The Stretching Debate: What the Evidence Shows
Few topics in fitness have generated as much conflicting advice as stretching. For decades, static stretching before exercise was considered essential for injury prevention and performance. More recent research complicated this picture — and popular advice overcorrected, leading some coaches to abandon stretching entirely. The current evidence supports a more nuanced position: the type and timing of stretching matter enormously, and both have legitimate roles in a well-designed training program.
The Three Types of Stretching
1. Static stretching
Moving into a stretched position and holding it without movement — typically for 20–60 seconds. This is the most familiar form of stretching and the most researched. Static stretching lengthens muscle tissue over time and is effective for improving flexibility when performed consistently. However, performed immediately before high-intensity training, static stretching has been shown to temporarily reduce power output and strength by up to 8% in some studies.
2. Dynamic stretching
Controlled, rhythmic movements that take a joint through its full range of motion — leg swings, arm circles, hip rotations, walking lunges. Dynamic stretching raises tissue temperature, activates the neuromuscular system, and improves range of motion without the temporary strength reduction associated with static stretching. It is the evidence-supported choice for pre-training warm-up.
3. PNF stretching (Proprioceptive Neuromuscular Facilitation)
A more advanced technique involving alternating contraction and relaxation of the target muscle. PNF stretching produces the largest acute and long-term improvements in flexibility of any stretching method, but requires a partner or anchor point and is more demanding. Best used as a standalone flexibility session rather than a warm-up tool.
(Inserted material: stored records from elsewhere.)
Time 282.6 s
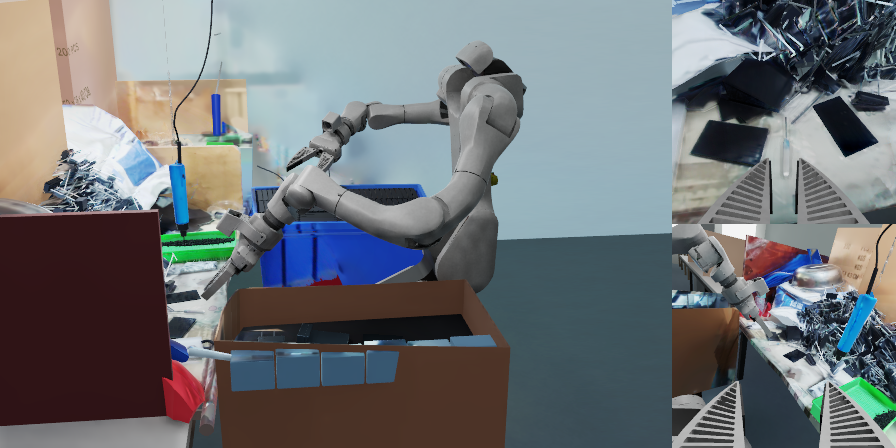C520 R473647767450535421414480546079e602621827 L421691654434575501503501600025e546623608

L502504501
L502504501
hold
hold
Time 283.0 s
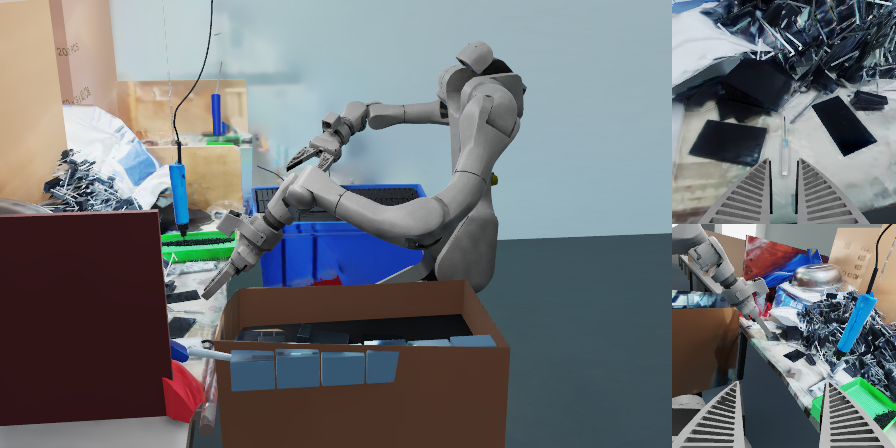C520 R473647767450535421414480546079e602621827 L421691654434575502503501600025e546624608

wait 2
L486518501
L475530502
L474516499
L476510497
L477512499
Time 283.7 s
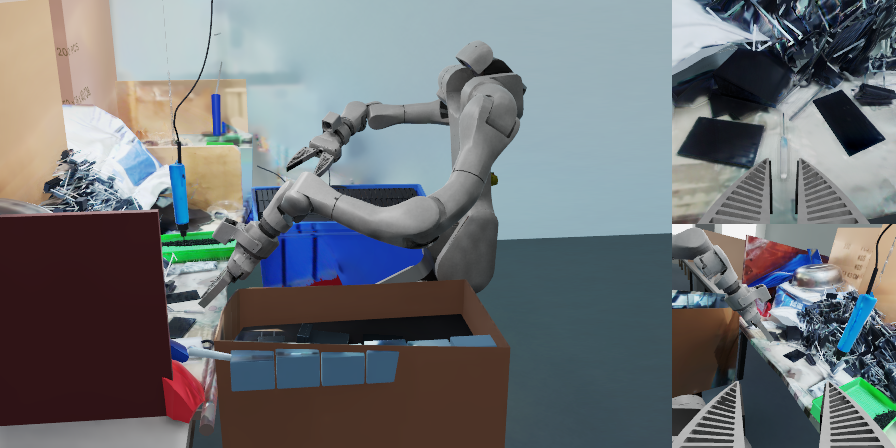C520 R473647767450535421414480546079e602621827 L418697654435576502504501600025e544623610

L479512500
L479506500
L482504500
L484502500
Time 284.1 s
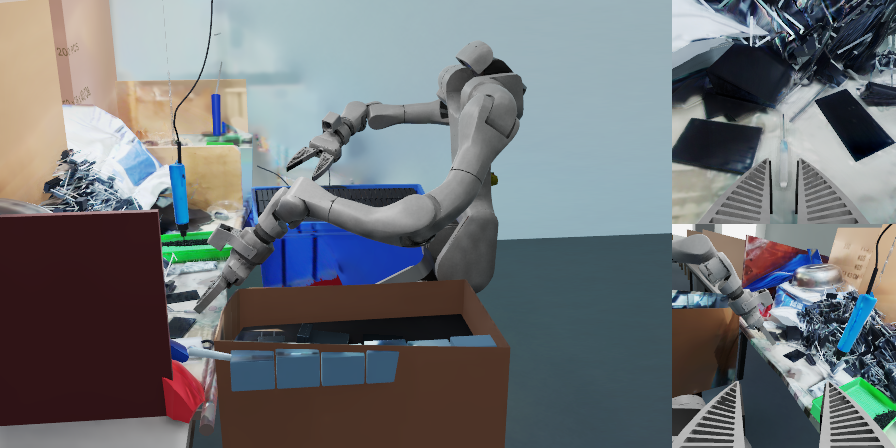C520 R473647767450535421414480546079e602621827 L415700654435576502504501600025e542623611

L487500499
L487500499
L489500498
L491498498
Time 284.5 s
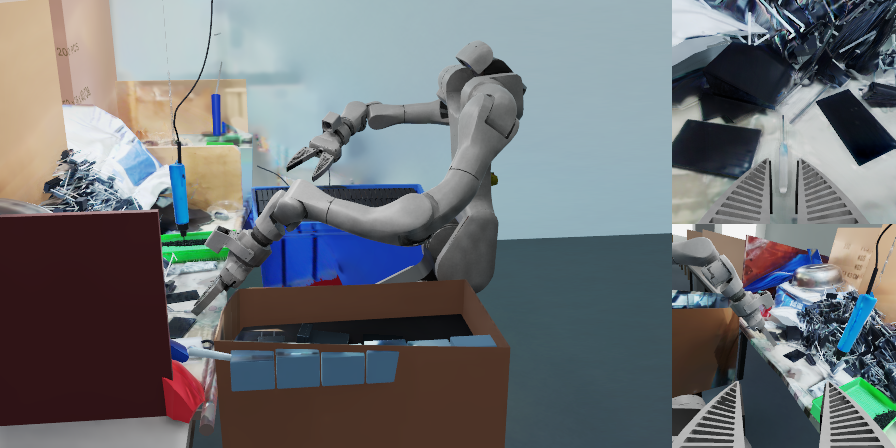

Before Training: Dynamic Stretching Protocol
An effective dynamic warm-up takes 5–10 minutes and prepares the body for the specific demands of the upcoming session. For a lower body strength session:
| Exercise | Reps/Duration | Target |
|---|---|---|
| Leg swings (front/back) | 10 each leg | Hip flexors, hamstrings |
| Leg swings (side to side) | 10 each leg | Hip abductors, adductors |
| Walking lunges with rotation | 10 steps | Hip flexors, thoracic spine |
| Glute bridges | 15 reps | Glutes, hip activation |
| Bodyweight squats (deep, slow) | 10 reps | Full lower body |
| Hip circles | 10 each direction | Hip joint mobility |
After Training: Static Stretching Protocol
Post-training is the optimal time for static stretching. Muscles are warm, tissue extensibility is at its highest, and there is no risk of temporarily reducing performance. Research supports holding each stretch for 20–60 seconds, repeated 2–4 times per muscle group. Focus on the muscles most heavily worked in the session.
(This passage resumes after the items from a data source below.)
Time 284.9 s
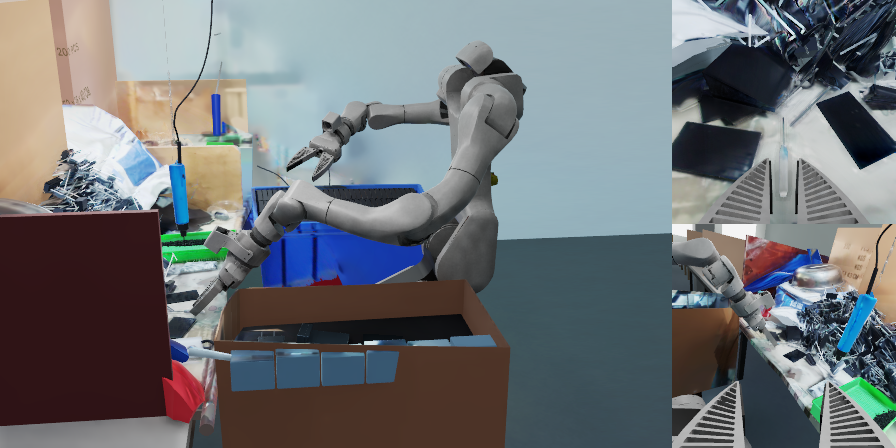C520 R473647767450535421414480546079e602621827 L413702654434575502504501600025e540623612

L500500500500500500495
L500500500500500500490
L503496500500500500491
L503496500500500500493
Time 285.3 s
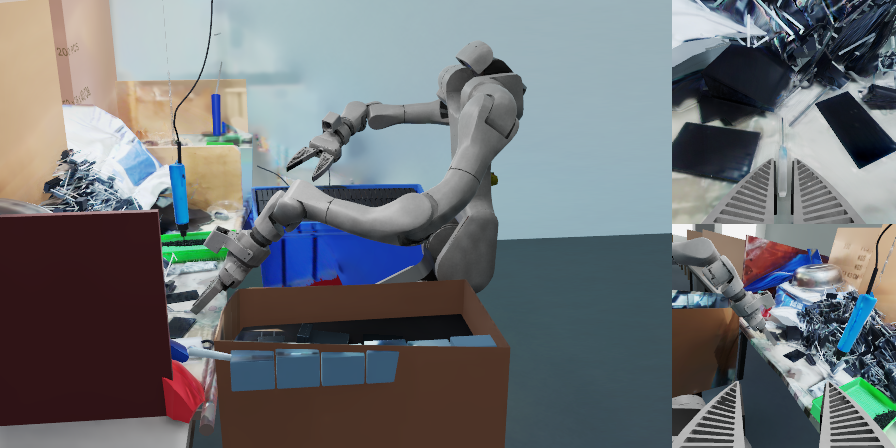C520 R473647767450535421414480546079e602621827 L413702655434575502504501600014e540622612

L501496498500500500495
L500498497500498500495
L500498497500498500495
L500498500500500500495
| Stretch | Hold duration | Target |
|---|---|---|
| Standing quad stretch | 30 sec each side | Quadriceps |
| Lying hamstring stretch | 30 sec each side | Hamstrings |
| Pigeon pose (or figure-4) | 45 sec each side | Glutes, external rotators |
| Hip flexor lunge stretch | 30 sec each side | Hip flexors, psoas |
| Child's pose | 45 sec | Lower back, lats |
| Doorway chest stretch | 30 sec each side | Pectorals, anterior deltoid |
| Cross-body shoulder stretch | 30 sec each side | Posterior deltoid, rotator cuff |
Does Stretching Prevent Injury?
This is the most debated question in stretching research. The current evidence suggests that stretching alone does not significantly reduce acute injury risk — but adequate flexibility and mobility allow safer movement patterns during exercise, which indirectly reduces injury risk. The clearest evidence supports stretching for reducing delayed onset muscle soreness (DOMS) and improving recovery, maintaining joint range of motion, and correcting movement restrictions that lead to compensatory patterns and overuse injuries over time.
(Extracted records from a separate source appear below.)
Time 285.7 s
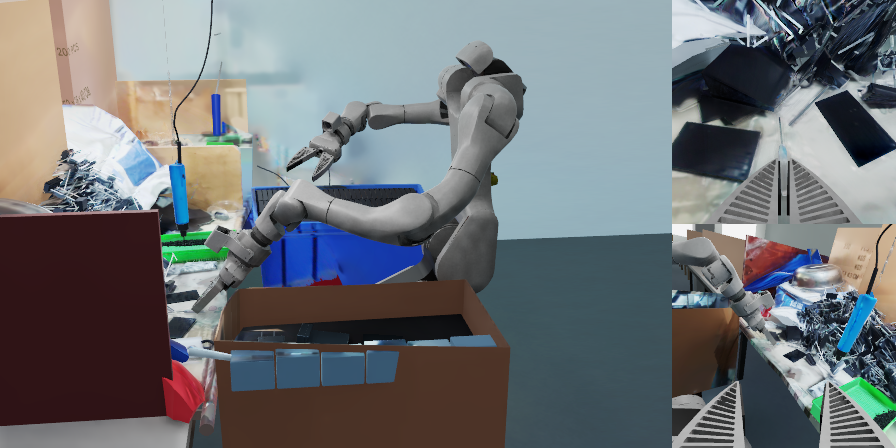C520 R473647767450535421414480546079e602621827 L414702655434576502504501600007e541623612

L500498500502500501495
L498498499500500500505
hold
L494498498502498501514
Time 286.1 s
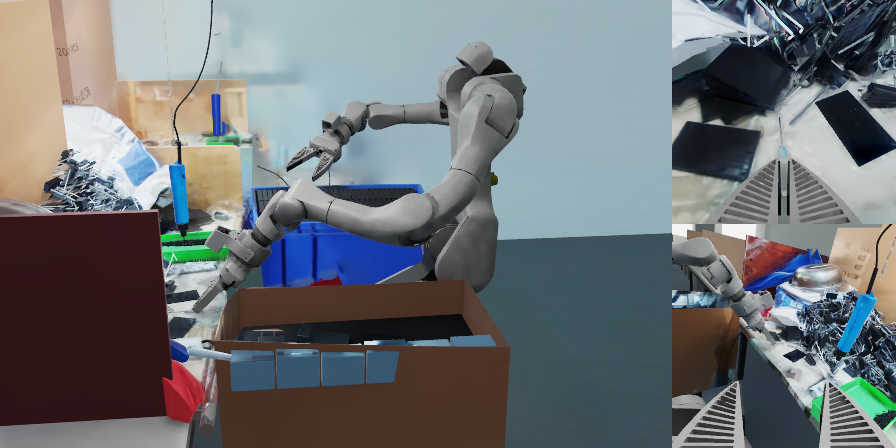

How Often Should You Stretch?
For flexibility improvements, research indicates that stretching must be performed consistently — a minimum of 3 days per week, with daily being optimal for areas of significant restriction. Occasional stretching produces temporary improvements that do not accumulate into lasting flexibility gains. Build stretching into your post-training routine and treat it with the same consistency as your training sessions. See our daily mobility routine for a structured approach.
Dynamic stretching before training; static stretching after. Never perform long-hold static stretching immediately before high-intensity strength or power work — it temporarily reduces performance. Consistent post-training static stretching improves flexibility, supports recovery, and maintains joint range of motion over the long term.